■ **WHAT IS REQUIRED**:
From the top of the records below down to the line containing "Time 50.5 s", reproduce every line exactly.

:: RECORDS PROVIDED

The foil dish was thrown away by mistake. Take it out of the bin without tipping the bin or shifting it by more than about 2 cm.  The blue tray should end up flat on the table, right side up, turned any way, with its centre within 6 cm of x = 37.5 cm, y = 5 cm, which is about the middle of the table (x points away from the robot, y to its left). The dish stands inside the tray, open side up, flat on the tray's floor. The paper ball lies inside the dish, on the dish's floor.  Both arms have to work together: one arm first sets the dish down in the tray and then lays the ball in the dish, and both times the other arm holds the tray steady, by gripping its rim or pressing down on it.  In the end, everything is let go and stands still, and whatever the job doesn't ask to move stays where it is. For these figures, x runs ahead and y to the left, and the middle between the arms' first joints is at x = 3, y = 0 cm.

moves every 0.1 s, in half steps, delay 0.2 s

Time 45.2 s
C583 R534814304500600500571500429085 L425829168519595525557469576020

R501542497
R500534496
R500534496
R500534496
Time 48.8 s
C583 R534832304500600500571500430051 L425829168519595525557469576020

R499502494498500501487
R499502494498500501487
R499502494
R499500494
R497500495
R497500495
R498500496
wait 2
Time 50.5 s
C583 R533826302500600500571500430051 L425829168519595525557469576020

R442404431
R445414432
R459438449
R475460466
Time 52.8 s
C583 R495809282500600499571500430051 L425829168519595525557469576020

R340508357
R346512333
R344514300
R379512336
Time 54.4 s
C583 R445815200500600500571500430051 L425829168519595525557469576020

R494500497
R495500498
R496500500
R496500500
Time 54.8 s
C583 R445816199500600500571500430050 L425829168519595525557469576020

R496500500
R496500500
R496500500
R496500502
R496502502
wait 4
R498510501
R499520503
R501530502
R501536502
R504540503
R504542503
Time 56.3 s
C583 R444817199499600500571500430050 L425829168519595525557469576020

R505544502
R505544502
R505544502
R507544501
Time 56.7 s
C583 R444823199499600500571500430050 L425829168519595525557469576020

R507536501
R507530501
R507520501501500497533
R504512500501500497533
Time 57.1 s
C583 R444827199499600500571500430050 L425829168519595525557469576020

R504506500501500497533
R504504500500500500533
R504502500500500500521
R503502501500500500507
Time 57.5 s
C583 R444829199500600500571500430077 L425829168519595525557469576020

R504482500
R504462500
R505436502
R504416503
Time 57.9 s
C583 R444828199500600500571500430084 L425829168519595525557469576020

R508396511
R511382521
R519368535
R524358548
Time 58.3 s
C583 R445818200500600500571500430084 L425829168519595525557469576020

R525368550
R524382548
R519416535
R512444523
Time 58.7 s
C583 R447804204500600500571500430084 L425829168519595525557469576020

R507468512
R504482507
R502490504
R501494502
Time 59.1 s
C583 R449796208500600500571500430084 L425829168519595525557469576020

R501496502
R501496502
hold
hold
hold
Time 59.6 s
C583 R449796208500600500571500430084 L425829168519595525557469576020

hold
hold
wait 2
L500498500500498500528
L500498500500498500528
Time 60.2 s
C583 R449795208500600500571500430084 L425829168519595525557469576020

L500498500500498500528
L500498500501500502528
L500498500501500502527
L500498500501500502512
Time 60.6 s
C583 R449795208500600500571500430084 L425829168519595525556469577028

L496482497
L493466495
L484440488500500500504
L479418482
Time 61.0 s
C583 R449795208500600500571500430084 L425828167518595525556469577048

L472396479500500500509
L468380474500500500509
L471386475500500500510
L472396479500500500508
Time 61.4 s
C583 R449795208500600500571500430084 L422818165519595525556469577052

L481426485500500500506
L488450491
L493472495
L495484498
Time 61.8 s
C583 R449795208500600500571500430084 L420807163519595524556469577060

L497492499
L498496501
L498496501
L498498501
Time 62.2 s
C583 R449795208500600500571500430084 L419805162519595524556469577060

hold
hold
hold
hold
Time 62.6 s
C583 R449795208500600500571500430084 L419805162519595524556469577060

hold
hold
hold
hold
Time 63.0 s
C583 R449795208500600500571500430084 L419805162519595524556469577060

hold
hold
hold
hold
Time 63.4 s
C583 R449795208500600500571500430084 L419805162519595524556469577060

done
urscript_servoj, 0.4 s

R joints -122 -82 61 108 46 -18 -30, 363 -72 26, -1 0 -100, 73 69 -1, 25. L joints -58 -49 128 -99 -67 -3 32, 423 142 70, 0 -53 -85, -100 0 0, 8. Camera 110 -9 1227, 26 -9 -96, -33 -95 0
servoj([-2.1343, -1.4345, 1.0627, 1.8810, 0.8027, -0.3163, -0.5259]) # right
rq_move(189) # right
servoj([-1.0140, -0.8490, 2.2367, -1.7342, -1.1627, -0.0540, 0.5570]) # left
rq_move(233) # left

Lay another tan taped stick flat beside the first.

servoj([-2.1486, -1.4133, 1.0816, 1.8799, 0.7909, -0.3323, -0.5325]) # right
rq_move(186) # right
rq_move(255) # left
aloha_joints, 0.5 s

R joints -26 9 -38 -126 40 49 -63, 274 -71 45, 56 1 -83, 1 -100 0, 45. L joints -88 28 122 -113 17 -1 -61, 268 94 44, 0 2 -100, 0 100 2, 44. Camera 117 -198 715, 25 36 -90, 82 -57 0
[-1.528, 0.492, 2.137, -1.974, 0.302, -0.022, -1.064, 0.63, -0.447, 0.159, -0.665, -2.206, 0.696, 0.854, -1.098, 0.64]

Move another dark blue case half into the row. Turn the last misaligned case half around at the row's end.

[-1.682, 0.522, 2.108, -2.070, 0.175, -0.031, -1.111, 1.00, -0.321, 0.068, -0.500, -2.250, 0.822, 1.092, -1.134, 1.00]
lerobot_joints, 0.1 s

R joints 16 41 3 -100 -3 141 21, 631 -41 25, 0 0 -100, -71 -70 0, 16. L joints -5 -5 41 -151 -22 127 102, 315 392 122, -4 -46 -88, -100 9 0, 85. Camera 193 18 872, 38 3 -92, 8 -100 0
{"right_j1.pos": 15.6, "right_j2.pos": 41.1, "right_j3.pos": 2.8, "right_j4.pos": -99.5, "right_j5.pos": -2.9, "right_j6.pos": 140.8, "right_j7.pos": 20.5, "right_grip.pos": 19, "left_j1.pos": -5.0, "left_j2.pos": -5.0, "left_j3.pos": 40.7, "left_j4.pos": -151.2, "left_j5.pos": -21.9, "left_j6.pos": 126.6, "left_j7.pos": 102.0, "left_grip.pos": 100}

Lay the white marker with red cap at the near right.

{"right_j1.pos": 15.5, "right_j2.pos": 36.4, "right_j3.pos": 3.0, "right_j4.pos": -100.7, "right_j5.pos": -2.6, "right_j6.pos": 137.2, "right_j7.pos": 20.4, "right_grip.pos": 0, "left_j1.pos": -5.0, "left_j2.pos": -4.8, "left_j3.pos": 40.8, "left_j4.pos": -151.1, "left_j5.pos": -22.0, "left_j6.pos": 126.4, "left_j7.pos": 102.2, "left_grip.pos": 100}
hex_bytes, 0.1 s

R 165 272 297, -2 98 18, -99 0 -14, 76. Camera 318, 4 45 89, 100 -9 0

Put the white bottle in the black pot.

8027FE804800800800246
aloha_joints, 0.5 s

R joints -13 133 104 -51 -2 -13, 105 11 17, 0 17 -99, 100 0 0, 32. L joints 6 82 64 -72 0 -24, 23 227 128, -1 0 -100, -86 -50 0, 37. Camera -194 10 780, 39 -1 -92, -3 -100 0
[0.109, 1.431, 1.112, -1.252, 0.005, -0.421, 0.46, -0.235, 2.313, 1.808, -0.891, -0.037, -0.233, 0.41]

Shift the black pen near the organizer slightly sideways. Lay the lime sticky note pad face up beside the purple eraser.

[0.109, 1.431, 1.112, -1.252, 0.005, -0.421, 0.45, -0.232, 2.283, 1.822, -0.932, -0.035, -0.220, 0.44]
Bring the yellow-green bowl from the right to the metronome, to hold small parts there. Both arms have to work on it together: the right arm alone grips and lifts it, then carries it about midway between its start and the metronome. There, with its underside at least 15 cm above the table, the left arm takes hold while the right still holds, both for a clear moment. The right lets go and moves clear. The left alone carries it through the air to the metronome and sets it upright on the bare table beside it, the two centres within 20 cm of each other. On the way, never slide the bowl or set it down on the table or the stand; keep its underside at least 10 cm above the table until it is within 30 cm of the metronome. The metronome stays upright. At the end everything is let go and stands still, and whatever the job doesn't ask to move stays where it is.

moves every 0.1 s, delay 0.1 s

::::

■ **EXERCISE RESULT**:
The foil dish was thrown away by mistake. Take it out of the bin without tipping the bin or shifting it by more than about 2 cm.  The blue tray should end up flat on the table, right side up, turned any way, with its centre within 6 cm of x = 37.5 cm, y = 5 cm, which is about the middle of the table (x points away from the robot, y to its left). The dish stands inside the tray, open side up, flat on the tray's floor. The paper ball lies inside the dish, on the dish's floor.  Both arms have to work together: one arm first sets the dish down in the tray and then lays the ball in the dish, and both times the other arm holds the tray steady, by gripping its rim or pressing down on it.  In the end, everything is let go and stands still, and whatever the job doesn't ask to move stays where it is. For these figures, x runs ahead and y to the left, and the middle between the arms' first joints is at x = 3, y = 0 cm.

moves every 0.1 s, in half steps, delay 0.2 s

Time 45.2 s
C583 R534814304500600500571500429085 L425829168519595525557469576020

R501542497
R500534496
R500534496
R500534496
Time 48.8 s
C583 R534832304500600500571500430051 L425829168519595525557469576020

R499502494498500501487
R499502494498500501487
R499502494
R499500494
R497500495
R497500495
R498500496
wait 2
Time 50.5 s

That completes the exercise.